Results
Overall, 2934 children participated in the study of whom 2906 were tested successfully with at least one of the two applied antibody tests and 2832 (96.5%) had also entered necessary study data in the online tool. Demographic data of the children participating in the study are given in table 1 and locations of test-centers across counties are depicted in figure 1.
Both tests consistently identified the same children with antibody responses with some exceptions (figure 2). A positive result in at least one of the two tests defined a positive case. Overall, 5.7% of successfully tested children were positive for SARS-CoV-2 antibodies: 138 were positive in both tests, one only in the Elecsys test and 23 by the in-house ELISA (figure 2).
Strong regional differences were observed in the prevalence of SARS-CoV-2 antibodies in children (figure 1). Overall, children in the heavily affected county of Tirschenreuth (with 1638 positive PCR tests/100.000 inhabitants) had positive antibody response 3-4 times more often than in the two other test regions. When only those children randomly selected (approach 1) and only one child (youngest) per family were included in the analysis, 7.2% of tested children where positive in Tirschenreuth, 3.1% in Regensburg and 1.8% in Oberbayern/ Alpine region. In those who volunteered for testing, e.g. due to symptoms that may have been related to COVID-19 or suspected contact to a COVID-19 patient (approach 2), 15.9% were found positive in Tirschenreuth, 2.3% in Regensburg and 7.8% in Oberbayern/ Alpine region, again taking only one child per family into account.

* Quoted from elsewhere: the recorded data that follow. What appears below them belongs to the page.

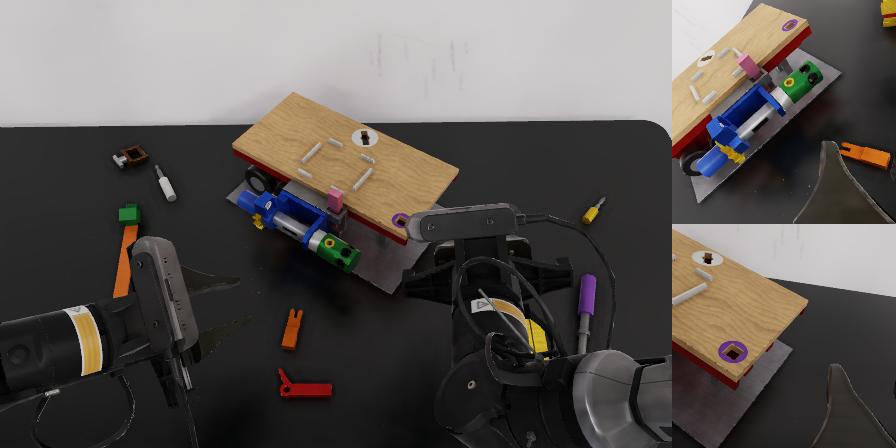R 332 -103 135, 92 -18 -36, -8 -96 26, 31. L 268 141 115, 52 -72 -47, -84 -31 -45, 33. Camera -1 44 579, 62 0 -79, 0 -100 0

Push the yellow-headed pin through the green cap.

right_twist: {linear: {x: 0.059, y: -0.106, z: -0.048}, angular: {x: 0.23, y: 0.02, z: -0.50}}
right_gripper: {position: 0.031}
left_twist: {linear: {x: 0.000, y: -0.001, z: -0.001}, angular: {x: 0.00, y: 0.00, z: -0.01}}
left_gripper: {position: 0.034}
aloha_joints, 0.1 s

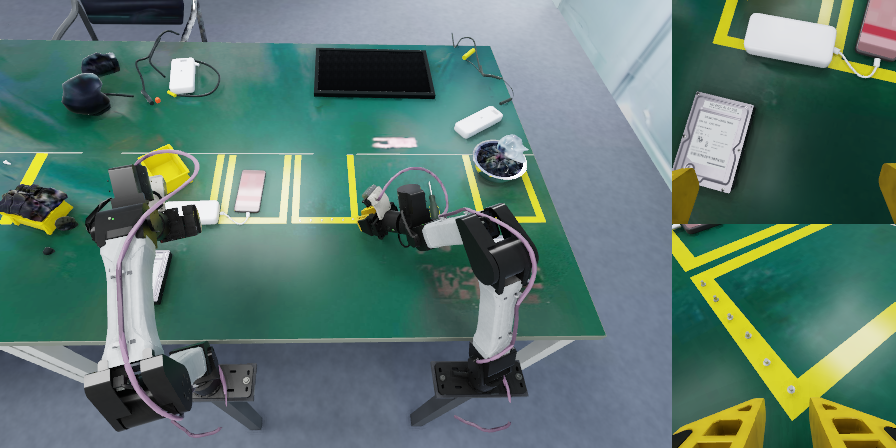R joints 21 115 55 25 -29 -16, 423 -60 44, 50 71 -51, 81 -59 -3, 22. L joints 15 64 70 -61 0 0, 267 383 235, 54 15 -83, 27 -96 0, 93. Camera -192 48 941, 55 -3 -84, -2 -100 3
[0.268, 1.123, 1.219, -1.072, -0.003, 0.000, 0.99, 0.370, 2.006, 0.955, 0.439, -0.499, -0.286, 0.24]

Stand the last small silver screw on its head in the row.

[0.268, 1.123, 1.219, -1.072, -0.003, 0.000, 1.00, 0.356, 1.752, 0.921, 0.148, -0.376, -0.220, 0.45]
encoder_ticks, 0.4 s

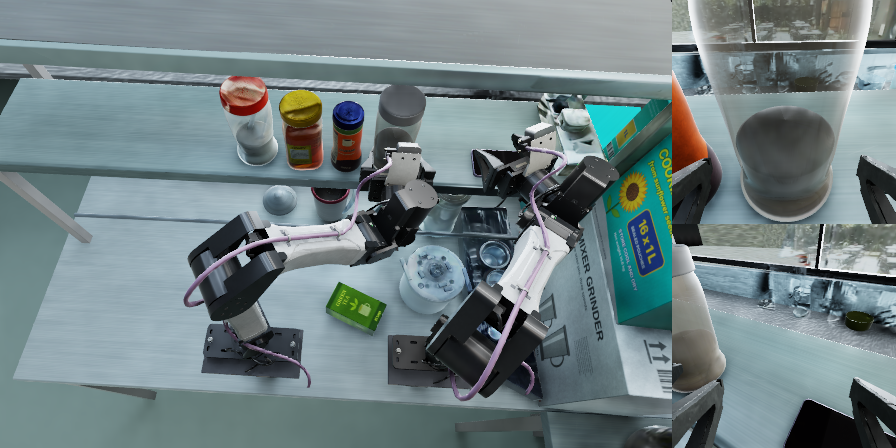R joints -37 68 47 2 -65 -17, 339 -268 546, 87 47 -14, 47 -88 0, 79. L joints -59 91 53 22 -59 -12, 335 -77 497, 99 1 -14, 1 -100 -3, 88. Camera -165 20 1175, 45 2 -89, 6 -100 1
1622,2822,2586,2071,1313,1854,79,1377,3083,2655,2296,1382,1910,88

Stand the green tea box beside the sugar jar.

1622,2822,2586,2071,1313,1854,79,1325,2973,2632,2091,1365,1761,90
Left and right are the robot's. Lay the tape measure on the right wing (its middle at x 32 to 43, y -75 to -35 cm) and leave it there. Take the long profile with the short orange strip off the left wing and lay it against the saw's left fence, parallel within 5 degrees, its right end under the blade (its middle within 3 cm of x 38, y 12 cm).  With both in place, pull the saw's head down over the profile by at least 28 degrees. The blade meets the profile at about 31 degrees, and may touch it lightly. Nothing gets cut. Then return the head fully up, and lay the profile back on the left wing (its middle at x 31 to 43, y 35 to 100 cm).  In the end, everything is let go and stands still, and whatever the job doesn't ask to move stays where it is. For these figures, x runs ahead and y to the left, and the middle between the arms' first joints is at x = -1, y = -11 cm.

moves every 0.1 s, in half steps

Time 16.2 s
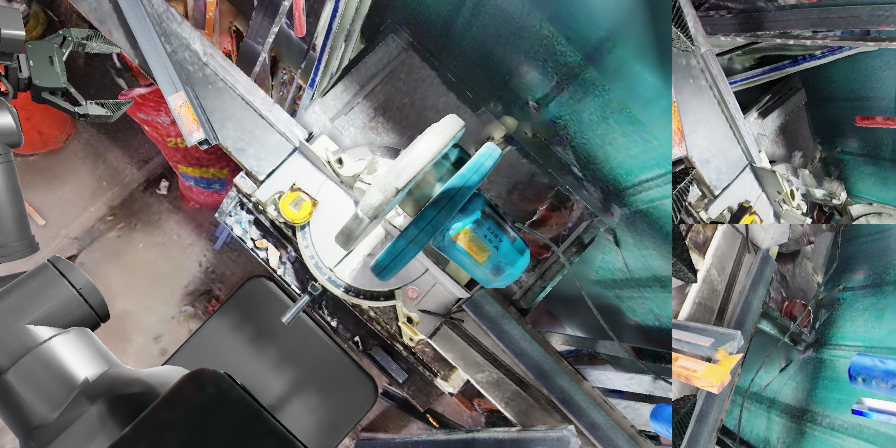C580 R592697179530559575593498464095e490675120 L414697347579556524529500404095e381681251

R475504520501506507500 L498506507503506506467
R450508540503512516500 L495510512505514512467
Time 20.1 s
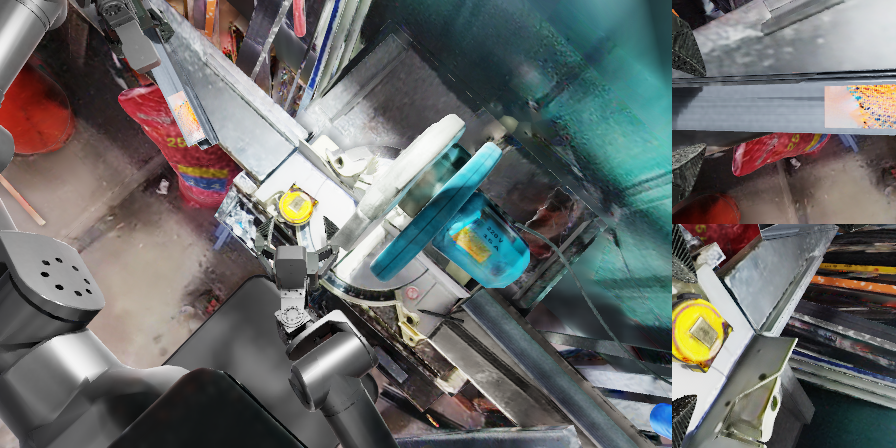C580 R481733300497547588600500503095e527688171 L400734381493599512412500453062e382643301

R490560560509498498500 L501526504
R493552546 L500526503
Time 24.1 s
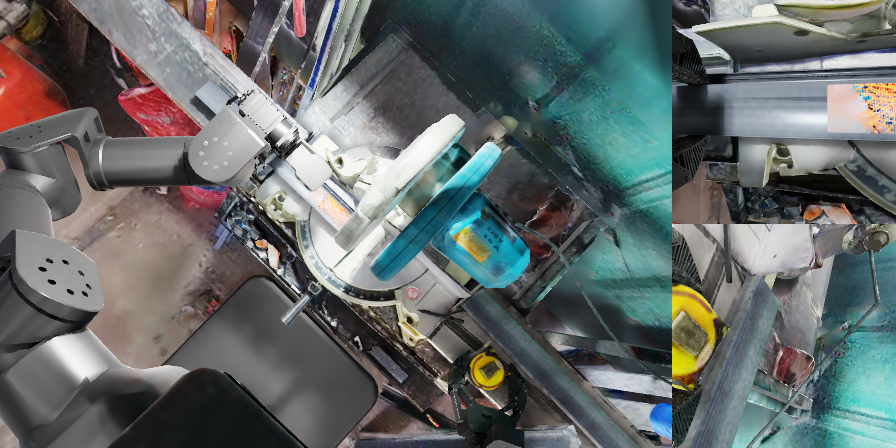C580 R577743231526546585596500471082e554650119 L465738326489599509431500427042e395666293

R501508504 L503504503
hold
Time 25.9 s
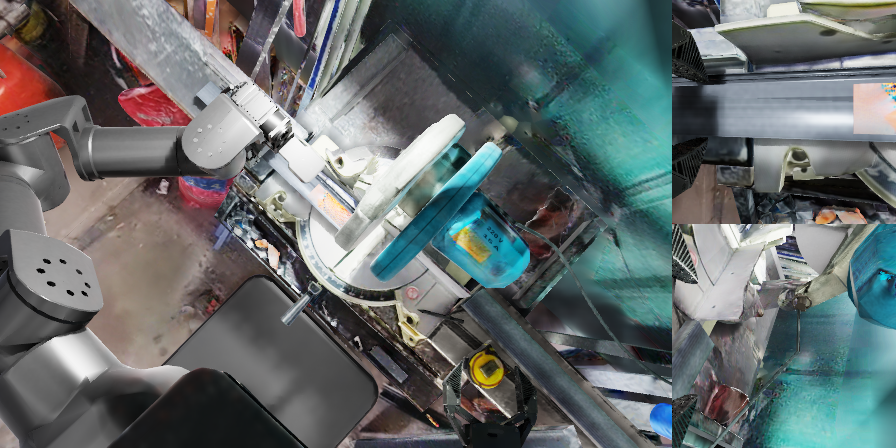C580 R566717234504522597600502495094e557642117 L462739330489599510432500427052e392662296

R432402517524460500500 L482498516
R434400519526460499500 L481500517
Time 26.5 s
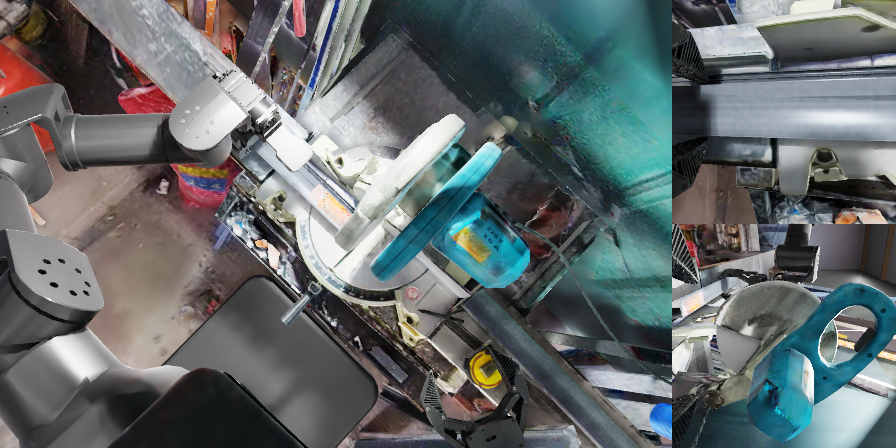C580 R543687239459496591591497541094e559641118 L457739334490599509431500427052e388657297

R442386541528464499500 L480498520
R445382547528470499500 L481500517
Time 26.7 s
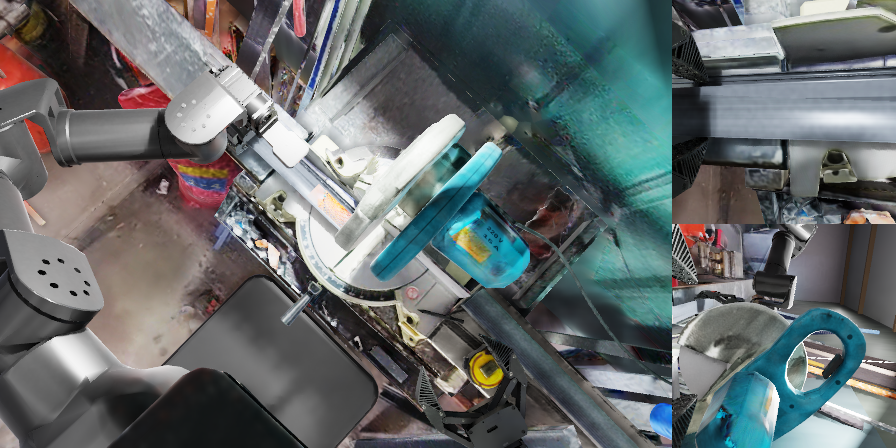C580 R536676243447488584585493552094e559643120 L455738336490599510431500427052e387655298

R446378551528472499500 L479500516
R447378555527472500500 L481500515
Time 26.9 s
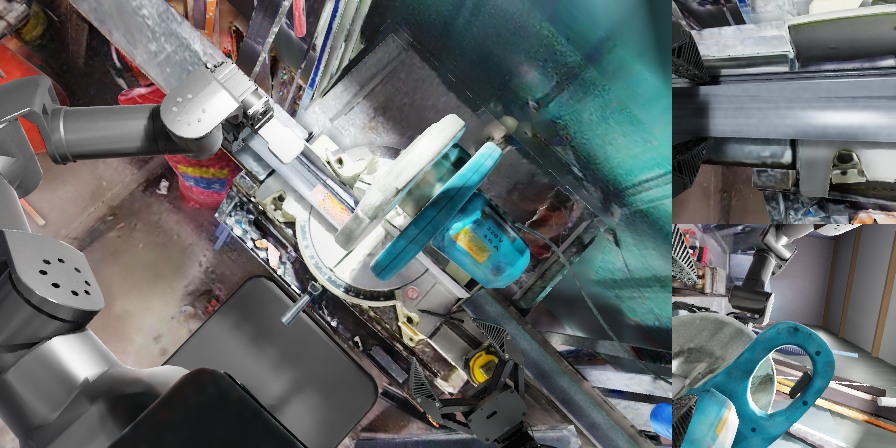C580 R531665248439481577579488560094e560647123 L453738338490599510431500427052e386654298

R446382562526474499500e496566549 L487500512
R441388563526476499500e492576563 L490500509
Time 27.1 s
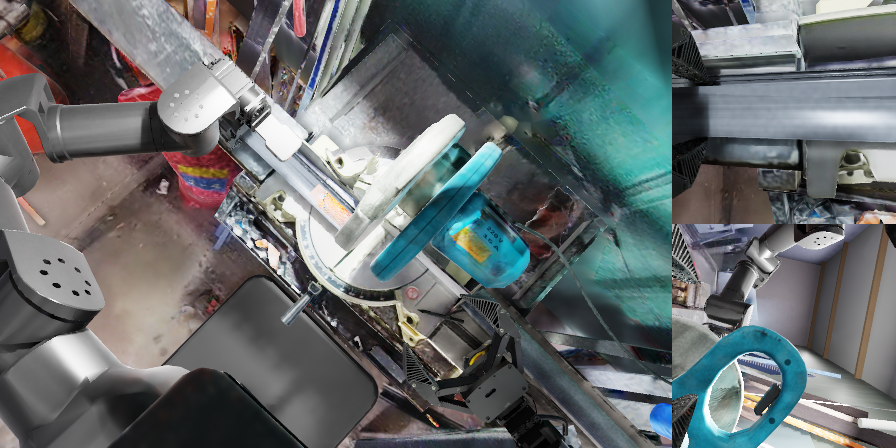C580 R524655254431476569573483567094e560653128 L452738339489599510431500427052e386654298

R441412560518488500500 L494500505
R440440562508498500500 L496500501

The older the children, the more positive SARS-CoV-2 tests were found, with 4.9% positive in the 0-6 year-olds (n=1299), 5.7% in the 7-10 year-olds (n=849) and 7.3% positive in the 11-17 year-olds (n=684). Children with chronic diseases tended to be slightly less often positive (4.3% of 344) than those without chronic diseases. Within the study population, 263 children had already received a SARS-CoV-2 PCR test previously and 21 had a positive test result. Of these, 15 individuals showed elevated antibody responses (71.4%) while in 6 subjects no response in any of the two tests could be found. 238 children lived in a household with a positively tested family member and of these 32.4% developed antibodies against SARS-CoV-2. Thus, living with a SARS-CoV-2 positive family member is the single most prominent association with a SARS-CoV-2 infection in children in our study population. We assessed symptoms potentially related with SARS-CoV-2 infections in our study population but found very few specific features that would allow to discriminate COVID-19 from common viral infections in children (supplementary table 1).
Next, we invited children with highly positive antibody responses to participate in a clinical follow-up examination (figure 3). For this study, in the absence of any better criteria for selection at the time point of designing the study, children with S/Co ≥ 100 in the Elecsys Anti-SARS-CoV-2 were considered to have a strong overall antibody response, even though the test is licensed for a qualitative interpretation of results only. Values of that kind were observed in 3.4% of all children tested and in 69.8% of the positive cases. As testing was performed in an anonymous way (in which only the parents/ participants could link test results to the proband), children were invited through the study app to participate in a clinical follow-up with their pediatrician. Thus, positive and highly positive children could not be approached directly by the study team or their pediatrician and only those children who responded (52 out of 97, 53.6%) could be screened for signs and symptoms of PMIS similar to Kawasaki disease in a three-stage approach. Of these, 18 (34.6% of the responders and 18.6% of all those with highly elevated measurements in the Elecsys test) showed at least one clinical symptom related to PMIS; while 8 (15.4%/8.2%) showed two or more clinical signs. One child showed additional changes in the laboratory parameters (elevated lactate dehydrogenase (LDH)) while two presented with cardiac findings and one with excessive chronic fatigue.
As highlighted in figure 2, N-protein specific antibody titers (Elecsys) did not correlate with our in-house S-protein ELISA, which has been demonstrated earlier to nicely correlate with neutralization. In apost hoc analysis, we determined the levels of neutralizing antibody titers within this subgroup of 52 children, selected based on their high N-specific antibody signal with follow up data available. While the neutralizing titers correlated with the S-protein ELISA (Spearman’s p=0.0002, R=0.495) no correlation could be found with the N-protein based Elecsys test (figure 4a, b). Analysing the distribution of neutralizing antibody titers (figure 4c), 48% (n=15) of children with neutralization capacity below mean turned out to be symptomatic, while only 15% (n=3) of children with high neutralizing activity showed symptoms (supplementary table 2). This effect was even more pronounced when IC50 values were split into more defined groups (figure 4d). This effect was also seen (to a lesser degree) for the S-protein based ELISA, confirming the observation that S-protein specific antibody titers correlate with neutralizing capacity of the tested sera. In sum, this subgroup analysis revealed significantly lower neutralization titers in symptomatic patients as compared to children (p=0.034), who did not develop signs and symptoms suggestive for PMIS.